Urnensystem als Grundsatz
Dass heute das Urnensystem in fast allen Bezirken und Gemeinden eingeführt ist, wird im neuen Gesetz berücksichtigt und findet bei der Kommission Zustimmung. Begrüsst wird auch, dass jene Gemeinwesen, die noch das Versammlungssystem kennen, dieses beibehalten können, sofern die Stimmberechtigten an der Urne keinen Wechsel beschliessen.

Initiativrecht
Das Initiativrecht auf Bezirks- und Gemeindeebene wird nach Ansicht der Kommission gestärkt. Einerseits sind für eine Pluralinitiative (Initiative von mehreren Stimmberechtigten) nur noch die Unterschriften von 5 Prozent der Stimmberechtigten, maximal 300, notwendig. Anderseits muss eine Pluralinitiative unverändert an die Urne gebracht werden. Zudem müssen die Argumente der Initianten in den jeweiligen Erläuterungen an die Stimmberechtigten dargestellt werden.

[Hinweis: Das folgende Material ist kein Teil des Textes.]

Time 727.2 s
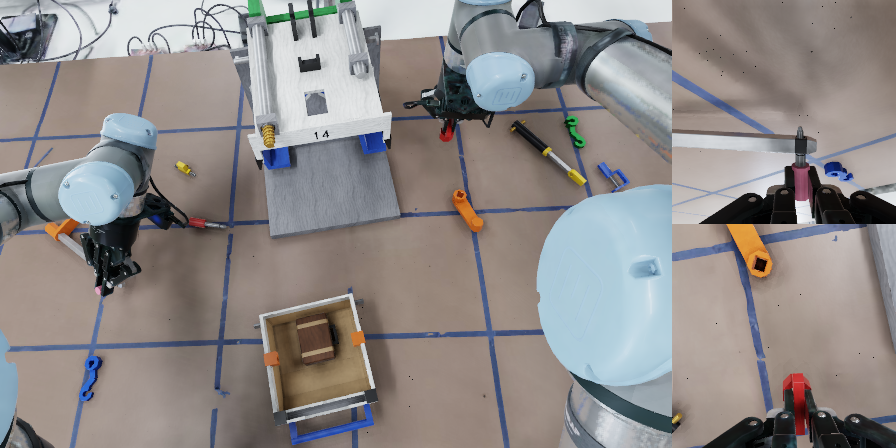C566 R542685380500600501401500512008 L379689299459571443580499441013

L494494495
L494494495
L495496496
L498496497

Gemeindeschreiber: Wahl oder Anstellung
Die Kommission unterstützt die Regelung, wonach die Stimmberechtigten der Bezirke und Gemeinden entscheiden können, ob ihr Land-, Rat- oder Gemeindeschreiber weiterhin vom Volk gewählt werden soll oder durch den Bezirks- bzw. Gemeinderat angestellt werden kann. Präzisiert wird, dass die Schreiber wie die Richter nicht zwingend im Kanton Wohnsitz haben müssen.

Kommissionen und weitere Behörden
Das neue Gesetz sieht vor, dass der Gemeinderat in Kommissionen, die nicht durch das kantonale Recht vorgesehen sind (z.B. Jugend-, Kultur-, Sport- oder Integrationskommissionen) auch Stimmberechtigte ohne Wohnsitz in der Gemeinde und niedergelassene Ausländer (C-Bewilligung) wählen kann. Eine Kommissionsminderheit beantragt, die Einsitznahme von niedergelassenen Ausländern in kommunalen Kommissionen zu streichen. Ebenso beantragt eine Kommissionsminderheit, dass Gemeindepräsident und Säckelmeister weiterhin an allen Sitzung von Kommissionen und Behörden, denen sie nicht als Mitglieder angehören, mit beratender Stimme teilnehmen können. Eine Mehrheit der Kommission will – wie es die regierungsrätliche Vorlage vorsieht – dieses Teilnahmerecht bei Kommissionen mit Verfügungskompetenzen, also bei Behörden wie Schulrat, Baubehörde, Einbürgerungsbehörde, Fürsorgebehörde ausschliessen.

Publikationen im Internet
Die Kommission beantragt, dass die Gemeinden ihre Gemeindeordnung und ihre Gemeindereglemente im Internet publizieren müssen. Damit soll der Zugang zu Baureglementen, Abfall- und Abwasserreglementen usw. erleichtert werden. Die Kommission hat weitere Punkte diskutiert ohne Anträge zu stellen und zu einzelnen Bestimmungen geringfügige Präzisierungen angebracht. Die Beratung des Gemeindeorganisationsgesetzes im Kantonsrat ist noch für dieses Jahr vorgesehen.